Surviving translations by newcomers¶

hive.run("""
select
    date_format(event_timestamp, "YYYY-MM") as month,
    if(array_contains(rtc.tags, "contenttranslation-v2"), 2, 1) as cx_version,
    -- 6 months ≈ 26 weeks = 252 days
    event_user_text,
    event_timestamp,
    ssac.dt,
    if(
        coalesce(datediff(event_timestamp, ssac.dt) > 252, true),
        "experienced",
        "new"
    ) as user_experience,
    if(revision_is_deleted, "deleted", "surving") as status
from event.mediawiki_revision_tags_change rtc -- First full month of data is 2018-09
inner join wmf.mediawiki_history mh
on
    mh.snapshot = "{mwh_snapshot}" and
    mh.event_timestamp >= "2018-09" and
    rtc.rev_id = mh.revision_id and
    `rtc`.`database` = mh.wiki_db
left join event_sanitized.serversideaccountcreation ssac
on
    ssac.event.username = rtc.performer.user_text and
    ssac.year >= 0
where
    event_entity = "revision" and
    event_type = "create" and
    array_contains(rtc.tags, "contenttranslation") and
    ((rtc.year = 2018 and rtc.month >= 9) or rtc.year = 2019)
""".format(
    mwh_snapshot=MWH_SNAPSHOT
))

_116.groupby(["month", "user_experience"]).agg({
    "event_timestamp": "count",
    "event_user_text": "nunique"
}).rename(columns={
    "event_timestamp": "translations",
    "event_user_text": "translators"
}).unstack()

# Censoring based on varying time to deletion?

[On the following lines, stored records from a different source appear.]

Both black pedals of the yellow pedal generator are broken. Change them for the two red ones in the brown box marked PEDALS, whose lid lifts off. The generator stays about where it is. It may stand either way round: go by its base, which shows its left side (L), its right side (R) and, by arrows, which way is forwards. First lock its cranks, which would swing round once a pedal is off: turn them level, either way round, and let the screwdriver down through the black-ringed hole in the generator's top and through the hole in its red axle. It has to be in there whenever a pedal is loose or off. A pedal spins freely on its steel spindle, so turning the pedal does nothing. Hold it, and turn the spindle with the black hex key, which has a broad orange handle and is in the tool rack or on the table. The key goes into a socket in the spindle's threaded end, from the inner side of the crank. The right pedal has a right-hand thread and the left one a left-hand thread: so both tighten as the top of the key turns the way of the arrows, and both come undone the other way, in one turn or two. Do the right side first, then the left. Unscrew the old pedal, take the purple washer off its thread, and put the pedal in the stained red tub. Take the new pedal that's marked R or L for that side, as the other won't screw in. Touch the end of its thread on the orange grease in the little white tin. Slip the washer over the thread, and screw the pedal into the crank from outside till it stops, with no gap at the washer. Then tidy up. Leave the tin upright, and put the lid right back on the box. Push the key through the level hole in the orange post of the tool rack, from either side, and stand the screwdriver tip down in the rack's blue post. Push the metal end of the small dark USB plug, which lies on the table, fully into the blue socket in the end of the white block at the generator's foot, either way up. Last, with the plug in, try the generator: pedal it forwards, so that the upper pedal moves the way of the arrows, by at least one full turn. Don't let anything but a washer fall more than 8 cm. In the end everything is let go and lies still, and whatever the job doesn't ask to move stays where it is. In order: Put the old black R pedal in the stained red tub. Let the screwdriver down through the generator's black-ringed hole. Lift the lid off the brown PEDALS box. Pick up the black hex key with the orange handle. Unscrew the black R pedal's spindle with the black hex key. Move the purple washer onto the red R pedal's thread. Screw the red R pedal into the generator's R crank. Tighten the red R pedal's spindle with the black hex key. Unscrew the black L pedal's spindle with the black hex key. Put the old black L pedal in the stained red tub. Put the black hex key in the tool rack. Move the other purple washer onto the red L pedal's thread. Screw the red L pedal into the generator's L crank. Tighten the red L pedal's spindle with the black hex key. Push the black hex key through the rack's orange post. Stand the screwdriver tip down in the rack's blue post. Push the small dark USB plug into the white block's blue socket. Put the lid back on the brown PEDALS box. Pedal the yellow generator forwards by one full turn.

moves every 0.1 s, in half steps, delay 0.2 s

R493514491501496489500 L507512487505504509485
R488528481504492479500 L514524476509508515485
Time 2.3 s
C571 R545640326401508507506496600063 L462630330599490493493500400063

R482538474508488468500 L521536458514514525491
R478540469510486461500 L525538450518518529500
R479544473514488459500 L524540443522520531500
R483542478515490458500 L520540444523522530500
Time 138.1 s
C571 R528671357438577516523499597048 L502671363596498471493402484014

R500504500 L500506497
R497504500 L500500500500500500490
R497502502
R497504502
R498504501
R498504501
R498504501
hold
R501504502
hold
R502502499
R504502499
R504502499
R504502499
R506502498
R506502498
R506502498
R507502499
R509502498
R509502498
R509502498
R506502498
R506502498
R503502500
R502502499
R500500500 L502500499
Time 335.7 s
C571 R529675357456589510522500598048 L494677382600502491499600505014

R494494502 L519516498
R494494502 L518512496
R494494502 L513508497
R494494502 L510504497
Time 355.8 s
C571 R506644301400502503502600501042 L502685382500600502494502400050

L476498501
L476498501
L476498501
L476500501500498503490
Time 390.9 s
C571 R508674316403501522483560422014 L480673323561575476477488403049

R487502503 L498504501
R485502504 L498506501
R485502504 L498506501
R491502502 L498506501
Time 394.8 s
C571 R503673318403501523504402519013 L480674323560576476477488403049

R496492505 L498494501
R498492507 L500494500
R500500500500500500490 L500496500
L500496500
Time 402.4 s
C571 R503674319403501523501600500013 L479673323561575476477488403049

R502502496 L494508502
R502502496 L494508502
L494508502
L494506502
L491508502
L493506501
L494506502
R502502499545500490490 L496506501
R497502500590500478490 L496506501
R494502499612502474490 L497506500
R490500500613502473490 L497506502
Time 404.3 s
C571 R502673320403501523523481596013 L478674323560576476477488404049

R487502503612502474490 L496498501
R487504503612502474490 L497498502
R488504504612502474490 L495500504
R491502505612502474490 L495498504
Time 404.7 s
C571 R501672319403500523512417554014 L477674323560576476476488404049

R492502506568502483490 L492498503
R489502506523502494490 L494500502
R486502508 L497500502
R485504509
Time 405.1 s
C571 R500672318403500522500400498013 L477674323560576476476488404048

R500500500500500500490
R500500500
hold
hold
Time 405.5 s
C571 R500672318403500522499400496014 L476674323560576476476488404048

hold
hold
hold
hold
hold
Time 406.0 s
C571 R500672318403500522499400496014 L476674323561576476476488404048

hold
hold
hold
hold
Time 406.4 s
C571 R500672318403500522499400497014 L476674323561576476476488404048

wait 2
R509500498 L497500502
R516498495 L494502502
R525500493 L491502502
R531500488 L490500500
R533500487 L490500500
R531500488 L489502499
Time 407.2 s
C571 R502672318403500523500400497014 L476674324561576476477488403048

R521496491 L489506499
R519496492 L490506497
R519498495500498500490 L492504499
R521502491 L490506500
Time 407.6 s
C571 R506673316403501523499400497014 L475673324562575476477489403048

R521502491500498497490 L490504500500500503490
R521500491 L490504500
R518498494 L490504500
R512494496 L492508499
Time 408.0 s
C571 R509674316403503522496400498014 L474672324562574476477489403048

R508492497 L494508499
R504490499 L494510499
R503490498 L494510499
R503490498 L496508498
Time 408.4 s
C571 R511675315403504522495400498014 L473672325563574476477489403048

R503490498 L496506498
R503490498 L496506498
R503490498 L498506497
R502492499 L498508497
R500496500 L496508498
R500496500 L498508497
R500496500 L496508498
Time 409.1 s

Minimum time-to-deletion filter?
translation_deletion_r = hive.run("""
select
    month, 
    cx_version,
    user_experience,
    status,
    count(*) as translations
from (
    select
        date_format(event_timestamp, "YYYY-MM") as month,
        if(array_contains(rtc.tags, "contenttranslation-v2"), 2, 1) as cx_version,
        -- 6 months ≈ 26 weeks = 252 days
        if(
            coalesce(datediff(event_timestamp, ssac.dt) > 252, true),
            "experienced",
            "new"
        ) as user_experience,
        if(revision_is_deleted, "deleted", "surving") as status
    from event.mediawiki_revision_tags_change rtc -- First full month of data is 2018-09
    inner join wmf.mediawiki_history mh
    on
        mh.snapshot = "{mwh_snapshot}" and
        mh.event_timestamp >= "2018-09" and
        rtc.rev_id = mh.revision_id and
        `rtc`.`database` = mh.wiki_db
    left join event_sanitized.serversideaccountcreation ssac
    on
        ssac.event.username = rtc.performer.user_text and
        ssac.year >= 0
    where
        event_entity = "revision" and
        event_type = "create" and
        array_contains(rtc.tags, "contenttranslation") and
        ((rtc.year = 2018 and rtc.month >= 9) or rtc.year = 2019)
) translations
group by 
    month, 
    cx_version,
    user_experience,
    status
""".format(
    mwh_snapshot=MWH_SNAPSHOT
))

(translation_deletion_cx1
.drop(["cx_version"], axis=1)
.assign(month=lambda df: pd.to_datetime(df["month"]))
.set_index(["month", "user_experience", "status"])
.unstack()
.reset_index("user_experience")
)

translation_deletion_r

translation_deletion_cx1 = translation_deletion_r.query("cx_version == 1")
translation_deletion_cx2 = translation_deletion_r.query("cx_version == 2")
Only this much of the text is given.